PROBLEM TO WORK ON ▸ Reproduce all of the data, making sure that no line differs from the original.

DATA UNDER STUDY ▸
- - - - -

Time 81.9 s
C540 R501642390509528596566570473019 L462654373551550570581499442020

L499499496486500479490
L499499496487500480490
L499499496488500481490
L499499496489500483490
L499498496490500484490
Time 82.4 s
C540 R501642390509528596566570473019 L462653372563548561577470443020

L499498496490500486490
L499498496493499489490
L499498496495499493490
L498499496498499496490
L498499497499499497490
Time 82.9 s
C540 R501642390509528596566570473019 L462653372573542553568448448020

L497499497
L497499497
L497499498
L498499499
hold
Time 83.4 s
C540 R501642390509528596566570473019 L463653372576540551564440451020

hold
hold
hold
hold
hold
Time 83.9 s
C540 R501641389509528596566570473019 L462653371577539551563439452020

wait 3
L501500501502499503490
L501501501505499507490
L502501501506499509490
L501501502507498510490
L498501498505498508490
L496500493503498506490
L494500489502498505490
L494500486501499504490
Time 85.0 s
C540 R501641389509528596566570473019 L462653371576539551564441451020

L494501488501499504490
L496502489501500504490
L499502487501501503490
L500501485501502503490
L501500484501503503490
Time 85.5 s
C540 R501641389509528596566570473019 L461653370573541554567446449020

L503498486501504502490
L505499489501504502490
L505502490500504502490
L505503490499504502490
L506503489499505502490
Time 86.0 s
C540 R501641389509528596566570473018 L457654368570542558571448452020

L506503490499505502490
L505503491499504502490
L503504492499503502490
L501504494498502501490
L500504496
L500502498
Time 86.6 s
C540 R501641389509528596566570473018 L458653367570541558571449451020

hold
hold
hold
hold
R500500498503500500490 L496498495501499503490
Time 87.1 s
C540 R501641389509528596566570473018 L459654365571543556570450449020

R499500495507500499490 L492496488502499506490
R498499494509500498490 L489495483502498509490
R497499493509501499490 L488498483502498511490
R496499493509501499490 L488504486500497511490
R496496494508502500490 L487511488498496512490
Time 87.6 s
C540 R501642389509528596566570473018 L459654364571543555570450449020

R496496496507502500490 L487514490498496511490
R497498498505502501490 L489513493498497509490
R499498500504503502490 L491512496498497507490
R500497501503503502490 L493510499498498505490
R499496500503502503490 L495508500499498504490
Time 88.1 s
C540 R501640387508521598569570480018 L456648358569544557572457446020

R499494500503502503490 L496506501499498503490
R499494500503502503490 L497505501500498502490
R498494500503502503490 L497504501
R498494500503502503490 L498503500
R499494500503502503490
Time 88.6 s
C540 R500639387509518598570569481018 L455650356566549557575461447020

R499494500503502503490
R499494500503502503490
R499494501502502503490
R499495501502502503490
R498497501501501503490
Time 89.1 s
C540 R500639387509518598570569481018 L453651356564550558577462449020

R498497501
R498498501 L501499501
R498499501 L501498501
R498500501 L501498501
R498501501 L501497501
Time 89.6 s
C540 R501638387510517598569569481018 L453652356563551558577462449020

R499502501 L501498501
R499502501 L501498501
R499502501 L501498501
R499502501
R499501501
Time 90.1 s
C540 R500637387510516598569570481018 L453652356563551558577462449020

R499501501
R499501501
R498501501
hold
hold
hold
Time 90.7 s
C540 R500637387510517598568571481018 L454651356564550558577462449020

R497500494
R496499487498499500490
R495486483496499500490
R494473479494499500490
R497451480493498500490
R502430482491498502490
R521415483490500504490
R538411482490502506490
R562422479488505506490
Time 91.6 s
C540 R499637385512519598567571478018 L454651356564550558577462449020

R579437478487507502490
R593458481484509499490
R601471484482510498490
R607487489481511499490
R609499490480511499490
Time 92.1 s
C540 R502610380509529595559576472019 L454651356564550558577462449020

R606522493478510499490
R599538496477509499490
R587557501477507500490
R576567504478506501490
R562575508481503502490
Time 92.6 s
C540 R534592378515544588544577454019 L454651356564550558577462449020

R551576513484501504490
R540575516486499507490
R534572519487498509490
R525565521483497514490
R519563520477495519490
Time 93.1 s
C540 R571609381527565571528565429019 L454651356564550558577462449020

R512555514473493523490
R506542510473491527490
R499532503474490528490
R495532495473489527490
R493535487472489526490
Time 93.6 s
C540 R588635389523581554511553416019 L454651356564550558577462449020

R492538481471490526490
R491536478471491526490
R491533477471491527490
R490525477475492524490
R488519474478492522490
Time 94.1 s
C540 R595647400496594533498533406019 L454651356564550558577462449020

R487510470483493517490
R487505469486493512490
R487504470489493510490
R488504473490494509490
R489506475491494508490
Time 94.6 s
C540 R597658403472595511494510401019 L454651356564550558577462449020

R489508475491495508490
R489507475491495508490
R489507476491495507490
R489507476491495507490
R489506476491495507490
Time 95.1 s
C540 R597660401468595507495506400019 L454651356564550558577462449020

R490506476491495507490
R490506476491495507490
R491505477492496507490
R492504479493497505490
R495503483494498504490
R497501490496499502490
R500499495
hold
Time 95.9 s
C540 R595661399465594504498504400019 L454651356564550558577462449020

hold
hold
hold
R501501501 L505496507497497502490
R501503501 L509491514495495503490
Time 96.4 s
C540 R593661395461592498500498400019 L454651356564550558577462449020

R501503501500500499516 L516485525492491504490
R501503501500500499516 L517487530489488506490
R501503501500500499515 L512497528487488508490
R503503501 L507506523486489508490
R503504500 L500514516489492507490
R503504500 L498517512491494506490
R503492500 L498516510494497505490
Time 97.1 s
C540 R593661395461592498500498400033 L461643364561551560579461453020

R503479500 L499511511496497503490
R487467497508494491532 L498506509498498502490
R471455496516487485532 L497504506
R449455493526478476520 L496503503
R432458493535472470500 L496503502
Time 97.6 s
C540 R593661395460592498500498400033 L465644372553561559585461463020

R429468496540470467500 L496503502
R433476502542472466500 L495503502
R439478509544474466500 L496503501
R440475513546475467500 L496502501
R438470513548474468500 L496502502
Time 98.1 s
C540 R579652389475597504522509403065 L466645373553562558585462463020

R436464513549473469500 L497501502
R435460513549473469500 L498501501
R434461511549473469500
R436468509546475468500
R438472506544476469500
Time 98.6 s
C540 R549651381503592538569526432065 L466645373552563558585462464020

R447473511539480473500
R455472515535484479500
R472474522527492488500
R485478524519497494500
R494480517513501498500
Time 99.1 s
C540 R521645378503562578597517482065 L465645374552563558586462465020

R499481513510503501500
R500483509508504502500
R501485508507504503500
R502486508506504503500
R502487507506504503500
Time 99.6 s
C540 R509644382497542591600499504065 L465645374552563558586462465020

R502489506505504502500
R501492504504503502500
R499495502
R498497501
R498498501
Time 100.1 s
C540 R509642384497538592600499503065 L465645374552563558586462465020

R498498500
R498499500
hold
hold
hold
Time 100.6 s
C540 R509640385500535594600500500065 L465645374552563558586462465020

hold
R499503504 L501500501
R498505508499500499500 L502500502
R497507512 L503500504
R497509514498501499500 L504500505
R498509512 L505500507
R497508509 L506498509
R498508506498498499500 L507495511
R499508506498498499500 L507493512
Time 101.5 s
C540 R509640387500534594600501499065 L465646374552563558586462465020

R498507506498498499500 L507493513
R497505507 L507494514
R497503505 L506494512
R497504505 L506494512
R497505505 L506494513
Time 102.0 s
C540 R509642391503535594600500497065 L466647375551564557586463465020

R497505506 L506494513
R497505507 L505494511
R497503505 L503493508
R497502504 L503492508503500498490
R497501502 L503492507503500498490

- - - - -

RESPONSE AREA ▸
Time 81.9 s
C540 R501642390509528596566570473019 L462654373551550570581499442020

L499499496486500479490
L499499496487500480490
L499499496488500481490
L499499496489500483490
L499498496490500484490
Time 82.4 s
C540 R501642390509528596566570473019 L462653372563548561577470443020

L499498496490500486490
L499498496493499489490
L499498496495499493490
L498499496498499496490
L498499497499499497490
Time 82.9 s
C540 R501642390509528596566570473019 L462653372573542553568448448020

L497499497
L497499497
L497499498
L498499499
hold
Time 83.4 s
C540 R501642390509528596566570473019 L463653372576540551564440451020

hold
hold
hold
hold
hold
Time 83.9 s
C540 R501641389509528596566570473019 L462653371577539551563439452020

wait 3
L501500501502499503490
L501501501505499507490
L502501501506499509490
L501501502507498510490
L498501498505498508490
L496500493503498506490
L494500489502498505490
L494500486501499504490
Time 85.0 s
C540 R501641389509528596566570473019 L462653371576539551564441451020

L494501488501499504490
L496502489501500504490
L499502487501501503490
L500501485501502503490
L501500484501503503490
Time 85.5 s
C540 R501641389509528596566570473019 L461653370573541554567446449020

L503498486501504502490
L505499489501504502490
L505502490500504502490
L505503490499504502490
L506503489499505502490
Time 86.0 s
C540 R501641389509528596566570473018 L457654368570542558571448452020

L506503490499505502490
L505503491499504502490
L503504492499503502490
L501504494498502501490
L500504496
L500502498
Time 86.6 s
C540 R501641389509528596566570473018 L458653367570541558571449451020

hold
hold
hold
hold
R500500498503500500490 L496498495501499503490
Time 87.1 s
C540 R501641389509528596566570473018 L459654365571543556570450449020

R499500495507500499490 L492496488502499506490
R498499494509500498490 L489495483502498509490
R497499493509501499490 L488498483502498511490
R496499493509501499490 L488504486500497511490
R496496494508502500490 L487511488498496512490
Time 87.6 s
C540 R501642389509528596566570473018 L459654364571543555570450449020

R496496496507502500490 L487514490498496511490
R497498498505502501490 L489513493498497509490
R499498500504503502490 L491512496498497507490
R500497501503503502490 L493510499498498505490
R499496500503502503490 L495508500499498504490
Time 88.1 s
C540 R501640387508521598569570480018 L456648358569544557572457446020

R499494500503502503490 L496506501499498503490
R499494500503502503490 L497505501500498502490
R498494500503502503490 L497504501
R498494500503502503490 L498503500
R499494500503502503490
Time 88.6 s
C540 R500639387509518598570569481018 L455650356566549557575461447020

R499494500503502503490
R499494500503502503490
R499494501502502503490
R499495501502502503490
R498497501501501503490
Time 89.1 s
C540 R500639387509518598570569481018 L453651356564550558577462449020

R498497501
R498498501 L501499501
R498499501 L501498501
R498500501 L501498501
R498501501 L501497501
Time 89.6 s
C540 R501638387510517598569569481018 L453652356563551558577462449020

R499502501 L501498501
R499502501 L501498501
R499502501 L501498501
R499502501
R499501501
Time 90.1 s
C540 R500637387510516598569570481018 L453652356563551558577462449020

R499501501
R499501501
R498501501
hold
hold
hold
Time 90.7 s
C540 R500637387510517598568571481018 L454651356564550558577462449020

R497500494
R496499487498499500490
R495486483496499500490
R494473479494499500490
R497451480493498500490
R502430482491498502490
R521415483490500504490
R538411482490502506490
R562422479488505506490
Time 91.6 s
C540 R499637385512519598567571478018 L454651356564550558577462449020

R579437478487507502490
R593458481484509499490
R601471484482510498490
R607487489481511499490
R609499490480511499490
Time 92.1 s
C540 R502610380509529595559576472019 L454651356564550558577462449020

R606522493478510499490
R599538496477509499490
R587557501477507500490
R576567504478506501490
R562575508481503502490
Time 92.6 s
C540 R534592378515544588544577454019 L454651356564550558577462449020

R551576513484501504490
R540575516486499507490
R534572519487498509490
R525565521483497514490
R519563520477495519490
Time 93.1 s
C540 R571609381527565571528565429019 L454651356564550558577462449020

R512555514473493523490
R506542510473491527490
R499532503474490528490
R495532495473489527490
R493535487472489526490
Time 93.6 s
C540 R588635389523581554511553416019 L454651356564550558577462449020

R492538481471490526490
R491536478471491526490
R491533477471491527490
R490525477475492524490
R488519474478492522490
Time 94.1 s
C540 R595647400496594533498533406019 L454651356564550558577462449020

R487510470483493517490
R487505469486493512490
R487504470489493510490
R488504473490494509490
R489506475491494508490
Time 94.6 s
C540 R597658403472595511494510401019 L454651356564550558577462449020

R489508475491495508490
R489507475491495508490
R489507476491495507490
R489507476491495507490
R489506476491495507490
Time 95.1 s
C540 R597660401468595507495506400019 L454651356564550558577462449020

R490506476491495507490
R490506476491495507490
R491505477492496507490
R492504479493497505490
R495503483494498504490
R497501490496499502490
R500499495
hold
Time 95.9 s
C540 R595661399465594504498504400019 L454651356564550558577462449020

hold
hold
hold
R501501501 L505496507497497502490
R501503501 L509491514495495503490
Time 96.4 s
C540 R593661395461592498500498400019 L454651356564550558577462449020

R501503501500500499516 L516485525492491504490
R501503501500500499516 L517487530489488506490
R501503501500500499515 L512497528487488508490
R503503501 L507506523486489508490
R503504500 L500514516489492507490
R503504500 L498517512491494506490
R503492500 L498516510494497505490
Time 97.1 s
C540 R593661395461592498500498400033 L461643364561551560579461453020

R503479500 L499511511496497503490
R487467497508494491532 L498506509498498502490
R471455496516487485532 L497504506
R449455493526478476520 L496503503
R432458493535472470500 L496503502
Time 97.6 s
C540 R593661395460592498500498400033 L465644372553561559585461463020

R429468496540470467500 L496503502
R433476502542472466500 L495503502
R439478509544474466500 L496503501
R440475513546475467500 L496502501
R438470513548474468500 L496502502
Time 98.1 s
C540 R579652389475597504522509403065 L466645373553562558585462463020

R436464513549473469500 L497501502
R435460513549473469500 L498501501
R434461511549473469500
R436468509546475468500
R438472506544476469500
Time 98.6 s
C540 R549651381503592538569526432065 L466645373552563558585462464020

R447473511539480473500
R455472515535484479500
R472474522527492488500
R485478524519497494500
R494480517513501498500
Time 99.1 s
C540 R521645378503562578597517482065 L465645374552563558586462465020

R499481513510503501500
R500483509508504502500
R501485508507504503500
R502486508506504503500
R502487507506504503500
Time 99.6 s
C540 R509644382497542591600499504065 L465645374552563558586462465020

R502489506505504502500
R501492504504503502500
R499495502
R498497501
R498498501
Time 100.1 s
C540 R509642384497538592600499503065 L465645374552563558586462465020

R498498500
R498499500
hold
hold
hold
Time 100.6 s
C540 R509640385500535594600500500065 L465645374552563558586462465020

hold
R499503504 L501500501
R498505508499500499500 L502500502
R497507512 L503500504
R497509514498501499500 L504500505
R498509512 L505500507
R497508509 L506498509
R498508506498498499500 L507495511
R499508506498498499500 L507493512
Time 101.5 s
C540 R509640387500534594600501499065 L465646374552563558586462465020

R498507506498498499500 L507493513
R497505507 L507494514
R497503505 L506494512
R497504505 L506494512
R497505505 L506494513
Time 102.0 s
C540 R509642391503535594600500497065 L466647375551564557586463465020

R497505506 L506494513
R497505507 L505494511
R497503505 L503493508
R497502504 L503492508503500498490
R497501502 L503492507503500498490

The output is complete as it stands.